Chronic ultraviolet radiation (UVR) exposure to the eyes of Monodelphis domestica causes corneal opacification, neovascularization, and fibrosarcoma induction. By immunohistochemistry and Western blotting, we have shown that one to four exposures of the eyes of this opossum to UVR enhances basic fibroblast growth factor (bFGF) expression by the corneal epithelium. Treatment with photoreactivating light, which selectively removes UVR-induced pyrimidine dimers, suppresses bFGF induction, indicating that UVR induction of bFGF is ultimately due to DNA damage. Furthermore, UVR-induced corneal tumors derived from corneal keratocytes express bFGF mRNA and protein, as determined by immunohistochemistry and in situ hybridization.
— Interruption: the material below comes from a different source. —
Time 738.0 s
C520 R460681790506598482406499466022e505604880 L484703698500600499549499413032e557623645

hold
Taken together, these findings suggest that bFGF acts in both an autocrine and a paracrine manner to stimulate corneal fibroplasia, neovascularization, and tumor development.
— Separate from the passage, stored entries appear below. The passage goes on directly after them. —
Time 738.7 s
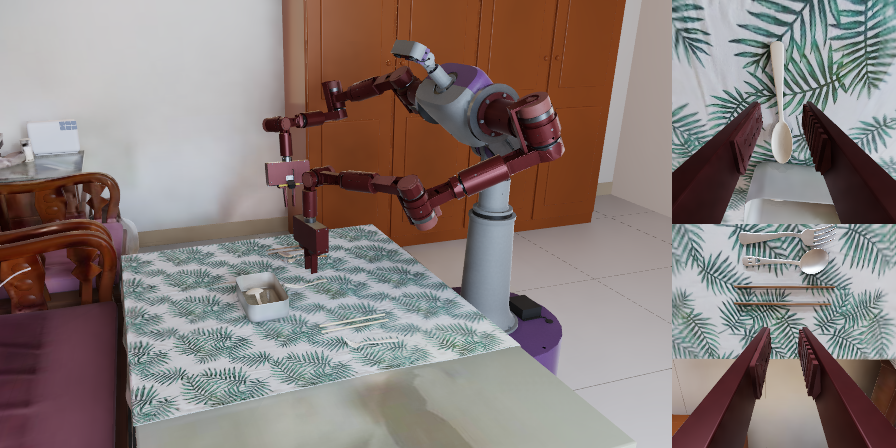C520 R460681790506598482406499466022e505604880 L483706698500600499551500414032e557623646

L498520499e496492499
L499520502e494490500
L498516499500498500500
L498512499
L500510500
长期暴露于紫外线(UVR)下会导致家短尾负鼠眼睛出现角膜混浊、新生血管形成和纤维肉瘤。通过免疫组织化学和蛋白质印迹法,我们发现,让这种负鼠的眼睛接受一至四次紫外线照射后,角膜上皮细胞的碱性成纤维细胞生长因子(bFGF)表达会增强。用能选择性去除紫外线诱导的嘧啶二聚体的光复活光进行处理,可抑制bFGF的诱导,这表明紫外线诱导bFGF最终是由于DNA损伤。此外,通过免疫组织化学和原位杂交确定,源自角膜角膜细胞的紫外线诱导角膜肿瘤表达bFGF mRNA和蛋白质。综上所述,这些发现表明,bFGF以自分泌和旁分泌方式发挥作用,刺激角膜纤维增生、新生血管形成和肿瘤发展。